Media Arsitektur Posmo (Bahasa Rupa Posmo)
Seperti yang
dijelaskan ahli semiotika, apa yang tampak (visual) adalah medium untuk dibaca
sebagai tanda yang bermakna. Yang dalam kontek semiotika (ilmu tanda),
tanda-tanda itu ditangkap melalui tanda ikon,
tanda simbol dan tanda indeks (indikasi).
Ikon artinya sebuah
tanda yang menyerupai sesuatu, misalnya gambar atau patung kuda adalah sebuah
tanda (sign) yang menyerupai kuda.
Sedangkan simbol adalah sebuah tanda yang maknanya berdasarkan kesepakatan
(konvensi), misalnya kata air, water, atau banyu adalah sebuah tanda
bahasa yang sesuai dengan kesepakatan
orang Indonesia, orang Inggris atau orang Jawa yang artinya sama yaitu
air. Sedangkan tanda indeks adalah tanda yang maknanya mengindikasikan sesuatu,
misalnya jejak kaki, atau asap adalah tanda bahwa ada orang yang liwat di sini,
atau tanda yang makna adanya kebakaran rumah. Atau seperti bangunan kantr
rektor UNP yang baru berbentuk tabung adalah indeks (mengindikasikan) sebuah
lumbung atau tempat menyimpan. Di sini terjadi metafora pemaknaan antara bentuk
tabung dengan lumbung dan rangkiang.
Yang sering rancu
adalah antara tanda ikon dan tanda simbol, sering diputar balik atau diganti
artinya, misalnya penulis pernah mengikuti seminar yang mengatakan bahwa ngarai sianok di Bukittinggi adalah ikon sumatera
Barat, atau alam takambang jadi guru
adalah ikon UNP Padang. Kita bisa masuk ke diskusi paling panas apakah ini ikon , simbol atau indeks, atau hanya sekedar latah saja?
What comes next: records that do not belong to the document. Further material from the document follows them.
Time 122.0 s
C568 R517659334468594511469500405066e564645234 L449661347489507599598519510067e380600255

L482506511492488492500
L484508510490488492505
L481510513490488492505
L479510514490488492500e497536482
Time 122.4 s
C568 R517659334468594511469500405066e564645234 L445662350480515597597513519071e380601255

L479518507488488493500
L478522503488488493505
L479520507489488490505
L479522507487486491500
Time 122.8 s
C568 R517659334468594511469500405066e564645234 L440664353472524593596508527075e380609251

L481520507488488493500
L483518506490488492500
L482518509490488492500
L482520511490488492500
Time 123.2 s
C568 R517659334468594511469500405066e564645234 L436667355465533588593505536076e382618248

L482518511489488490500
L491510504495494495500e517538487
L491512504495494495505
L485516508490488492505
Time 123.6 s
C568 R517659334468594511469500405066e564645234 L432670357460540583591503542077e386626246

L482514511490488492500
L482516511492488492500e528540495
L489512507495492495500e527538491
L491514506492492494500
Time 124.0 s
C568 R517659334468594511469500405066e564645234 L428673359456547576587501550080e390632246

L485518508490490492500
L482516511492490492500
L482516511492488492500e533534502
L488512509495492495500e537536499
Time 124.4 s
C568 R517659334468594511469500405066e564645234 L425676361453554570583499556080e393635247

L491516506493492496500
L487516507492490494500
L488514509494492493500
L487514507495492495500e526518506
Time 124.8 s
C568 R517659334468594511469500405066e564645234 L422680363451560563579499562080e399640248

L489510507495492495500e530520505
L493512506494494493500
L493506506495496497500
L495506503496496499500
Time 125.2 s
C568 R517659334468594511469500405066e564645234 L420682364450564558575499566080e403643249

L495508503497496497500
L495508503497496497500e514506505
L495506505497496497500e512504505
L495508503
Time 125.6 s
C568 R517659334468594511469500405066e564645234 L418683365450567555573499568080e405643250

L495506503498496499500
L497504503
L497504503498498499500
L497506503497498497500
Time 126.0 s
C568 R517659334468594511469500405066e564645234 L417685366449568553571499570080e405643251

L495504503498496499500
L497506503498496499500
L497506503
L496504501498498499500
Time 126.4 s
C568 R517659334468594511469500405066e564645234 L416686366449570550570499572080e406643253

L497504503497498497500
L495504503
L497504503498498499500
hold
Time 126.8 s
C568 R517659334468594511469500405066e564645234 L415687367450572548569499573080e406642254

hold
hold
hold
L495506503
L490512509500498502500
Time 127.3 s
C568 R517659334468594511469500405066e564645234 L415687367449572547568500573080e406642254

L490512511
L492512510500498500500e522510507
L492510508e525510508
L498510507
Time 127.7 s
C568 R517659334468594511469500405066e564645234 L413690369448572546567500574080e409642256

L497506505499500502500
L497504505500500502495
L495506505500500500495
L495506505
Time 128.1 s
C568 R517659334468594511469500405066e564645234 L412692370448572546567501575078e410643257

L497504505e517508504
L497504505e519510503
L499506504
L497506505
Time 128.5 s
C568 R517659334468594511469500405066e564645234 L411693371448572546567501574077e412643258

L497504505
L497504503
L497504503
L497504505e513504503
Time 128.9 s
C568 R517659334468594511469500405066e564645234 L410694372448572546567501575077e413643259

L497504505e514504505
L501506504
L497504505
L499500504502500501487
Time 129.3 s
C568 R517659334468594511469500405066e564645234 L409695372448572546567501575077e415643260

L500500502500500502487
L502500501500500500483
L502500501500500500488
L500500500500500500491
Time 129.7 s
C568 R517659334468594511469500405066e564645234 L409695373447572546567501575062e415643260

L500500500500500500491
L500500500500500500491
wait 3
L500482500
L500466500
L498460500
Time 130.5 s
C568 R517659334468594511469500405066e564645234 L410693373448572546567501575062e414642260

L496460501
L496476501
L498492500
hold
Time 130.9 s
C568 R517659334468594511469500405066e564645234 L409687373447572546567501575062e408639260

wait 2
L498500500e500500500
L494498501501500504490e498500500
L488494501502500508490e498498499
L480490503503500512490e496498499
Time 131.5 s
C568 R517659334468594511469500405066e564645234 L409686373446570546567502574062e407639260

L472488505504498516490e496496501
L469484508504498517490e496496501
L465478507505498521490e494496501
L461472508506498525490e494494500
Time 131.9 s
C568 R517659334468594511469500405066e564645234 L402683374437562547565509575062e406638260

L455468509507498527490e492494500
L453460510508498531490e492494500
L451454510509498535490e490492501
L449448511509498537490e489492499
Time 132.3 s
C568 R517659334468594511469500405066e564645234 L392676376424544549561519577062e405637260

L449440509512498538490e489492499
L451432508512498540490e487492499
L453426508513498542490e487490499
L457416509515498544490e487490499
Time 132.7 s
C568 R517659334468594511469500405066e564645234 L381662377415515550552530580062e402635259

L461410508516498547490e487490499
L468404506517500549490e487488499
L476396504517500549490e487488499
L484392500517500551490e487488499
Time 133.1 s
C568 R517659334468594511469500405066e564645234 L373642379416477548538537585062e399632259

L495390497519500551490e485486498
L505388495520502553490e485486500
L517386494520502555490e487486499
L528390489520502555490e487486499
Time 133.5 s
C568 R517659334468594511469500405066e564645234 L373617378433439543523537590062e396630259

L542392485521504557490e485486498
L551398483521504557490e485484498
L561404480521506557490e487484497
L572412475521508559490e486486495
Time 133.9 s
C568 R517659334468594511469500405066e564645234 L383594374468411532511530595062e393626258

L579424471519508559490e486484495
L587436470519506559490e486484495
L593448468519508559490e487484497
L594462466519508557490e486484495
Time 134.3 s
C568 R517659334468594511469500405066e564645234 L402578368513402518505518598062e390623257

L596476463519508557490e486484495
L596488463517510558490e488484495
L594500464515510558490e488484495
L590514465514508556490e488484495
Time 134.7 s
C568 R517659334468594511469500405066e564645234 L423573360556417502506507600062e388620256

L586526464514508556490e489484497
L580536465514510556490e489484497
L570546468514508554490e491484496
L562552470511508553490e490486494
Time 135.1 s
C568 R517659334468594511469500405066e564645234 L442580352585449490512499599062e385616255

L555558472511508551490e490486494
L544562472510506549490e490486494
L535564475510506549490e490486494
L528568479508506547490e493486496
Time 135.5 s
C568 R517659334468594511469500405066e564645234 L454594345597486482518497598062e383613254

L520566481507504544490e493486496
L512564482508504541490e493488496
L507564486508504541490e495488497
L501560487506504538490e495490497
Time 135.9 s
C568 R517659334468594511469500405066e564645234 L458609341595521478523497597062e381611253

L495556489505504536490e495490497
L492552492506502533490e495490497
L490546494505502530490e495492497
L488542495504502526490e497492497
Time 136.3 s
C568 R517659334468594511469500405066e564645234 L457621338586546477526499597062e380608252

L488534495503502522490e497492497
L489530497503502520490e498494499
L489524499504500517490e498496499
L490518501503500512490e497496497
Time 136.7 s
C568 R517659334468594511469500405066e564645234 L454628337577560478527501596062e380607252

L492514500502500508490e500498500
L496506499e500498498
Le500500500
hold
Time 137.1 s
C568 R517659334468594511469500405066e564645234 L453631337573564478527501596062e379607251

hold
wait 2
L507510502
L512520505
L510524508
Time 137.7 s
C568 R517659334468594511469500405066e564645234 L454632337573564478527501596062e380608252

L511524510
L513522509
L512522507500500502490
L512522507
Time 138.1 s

Bangunan bagi arsitek adalah medium penyampaian gagasan
desain yang ada artinya atau bermakna. Dan medium arsitektur itu dapat muncul dalam
beberapa cara. Melalui tanda ikon, tanda simbol dan tanda indeks (indikasi) atau gabungan diantaranya.
Ungkapan perlambangan
atau simbol, misalnya bangunan pada
gambar 1) dapat melambangkan gudang ilmu, ini adalah ikon jika memang didesain
menyerupai gudang, tetapi ini adalah simbol jika kita sepakat bentuk ini berasosiasi
dengan lumbung padi. Dalam hal ini
terjadi metafora atau kiasan, dari kantor rektor ke gudang ilmu
terus ke makna lumbung padi (rangkiang)
dimana yang terakhir ini memang ada dalam bangunan tradisi minangkabau. Perlambangan
(simbol), metafora dan atau kiasan ini menurut ahli arsitektur posmo adalah
salah satu ciri dari arsitektur posmodernism. Berbeda dengan konsep arsitektur moderen yang membebaskan
diri dari aspek simbolisasi.
Gambar 1. Kantor Rektorat baru, yang bagian tengahnya melambangkan (menyimbolkan) bangunan rektorat UNP sebagai lumbung padi, sedangkan tiga cabang bangunan yang menyebar dari pusat melambangkan tigo tungku sajarangan (gambar koleksi penulis).
Yang kedua sebagai medium
arsitektur posmo adalah kosa kata rupa,
misalnya melalui unsur unsur visual desain, ornamen, atau warna seperti Gambar
2. di bawah ini. Bagian kiri adalah bangunan baru di UNP Padang, pada bagian
kanan adalah bangunan tradisional kota Padang yang disebut rumah kajang padati
Gambar 2. Beberapa bentuk elemen-elemen dekorasi bangunan
tradisonal Kajang Padati di Padang (gambar koleksi penulis).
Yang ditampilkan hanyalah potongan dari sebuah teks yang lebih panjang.